Counting death certificates to estimate mortality would be a valid approach if

  • a) all deaths were recorded by a death certificate,
  • b) no certificates were issued for deaths that did not occur, and
  • c) all death certifictes could be obtained.

These conditions do not necessarily obtain in all countries even in peacetime, but they are particularly unlikely to hold in unstable countries like Iraq with weak administrative capacity and poor security. For this reason, estimates of mortality in conflict situations typically rely on surveying people directly rather than attempting to use likely incomplete official records.

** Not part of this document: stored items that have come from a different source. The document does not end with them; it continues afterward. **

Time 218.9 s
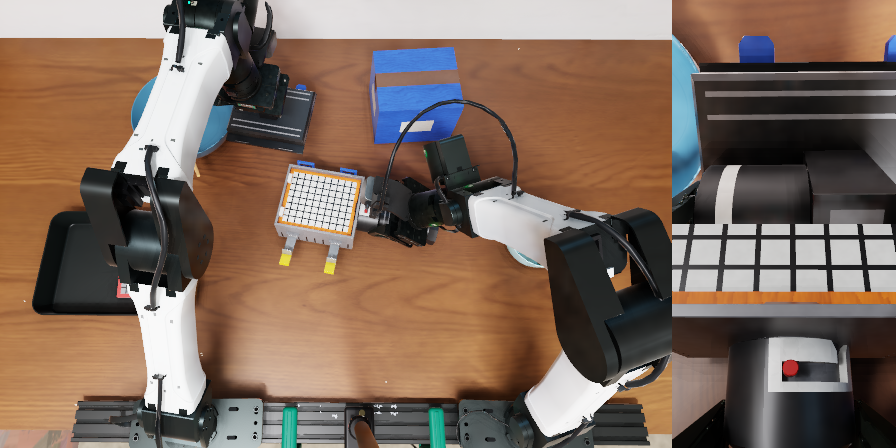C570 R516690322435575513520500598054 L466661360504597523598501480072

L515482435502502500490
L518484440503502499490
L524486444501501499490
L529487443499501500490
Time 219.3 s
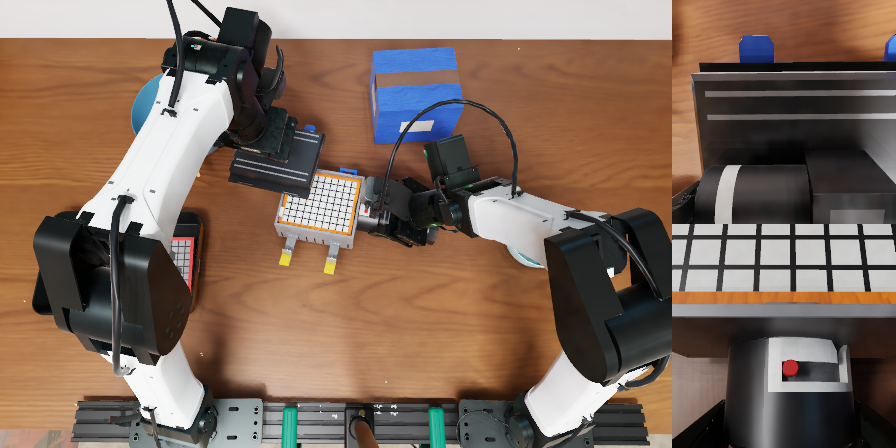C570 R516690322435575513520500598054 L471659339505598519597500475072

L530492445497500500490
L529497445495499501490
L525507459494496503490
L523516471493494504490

As discussed in this FAQ, the methodology used by the MIT/Bloomberg study is the standard approach to measuring mortality in insecure or unstable conditions.

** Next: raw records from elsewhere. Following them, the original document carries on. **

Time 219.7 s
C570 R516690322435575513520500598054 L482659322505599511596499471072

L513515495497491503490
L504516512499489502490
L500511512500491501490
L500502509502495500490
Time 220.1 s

In Iraq, the study's findings suggest that hospitals have continued to issue death certificates for a high proportion of deaths. This is likely to follow on from a tradition in which death certificates have been required for insurance and compensation claims, the payment of benefits, and for burial (see this FAQ). The interviewers carrying out the survey for the Lancet study were shown death certificates in 92 percent of the cases where they were asked for (and 80% of all deaths). This implies that a large number of death certificates have in fact been issued locally.

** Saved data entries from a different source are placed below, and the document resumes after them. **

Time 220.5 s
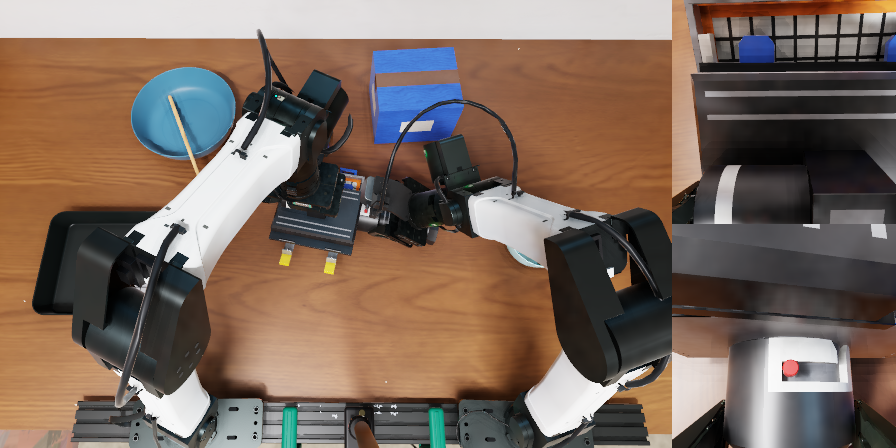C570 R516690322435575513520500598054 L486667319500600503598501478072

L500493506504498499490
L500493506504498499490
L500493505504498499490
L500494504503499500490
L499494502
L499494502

However, there is no reliable information indicating that locally issued death certificates are collected in central records. The capacity of the Iraq state was weak prior to the invasion and the war is likely to have affected (already weak) official functions to gather demographic statistics. Without reliable information to the contrary, any method that relied on the completeness of official records and administrative procuedures therefore would risk underestimating mortality.

The risk of under-reporting using health-facilities, morgues, or similar methods is well-documented in previous studies. The authors note this in the article in the Lancet:

"Our estimate of excess deaths is far higher than those reported in Iraq through passive surveillance measures. This discrepancy is not unexpected. Data from passive surveillance are rarely complete, even in stable circumstances, and are even less complete during conflict, when access is restricted and fatal events could be intentionally hidden. Aside from Bosnia, we can find no conflict situation where passive surveillance recorded more than 20% of the deaths measured by population-based methods. In several outbreaks, disease and death recorded by facility-based methods underestimated events by a factor of ten or more when compared with population-based methods. In several outbreaks, disease and death recorded by facility-based methods underestimated events by a factor of ten or more when compared with population-based estimates."

Reliance on official stastistics is further complicated in Iraq by political considerations. Information about deaths is highly politically sensitive and may be difficult to obtain. One indication of this are reports that Iraqi Prime Minister Nuri al-Maliki ordered the Health Ministry in September 2006 not to disclose more figures about death rates in Iraq to the United Nations (see NY Times reporting.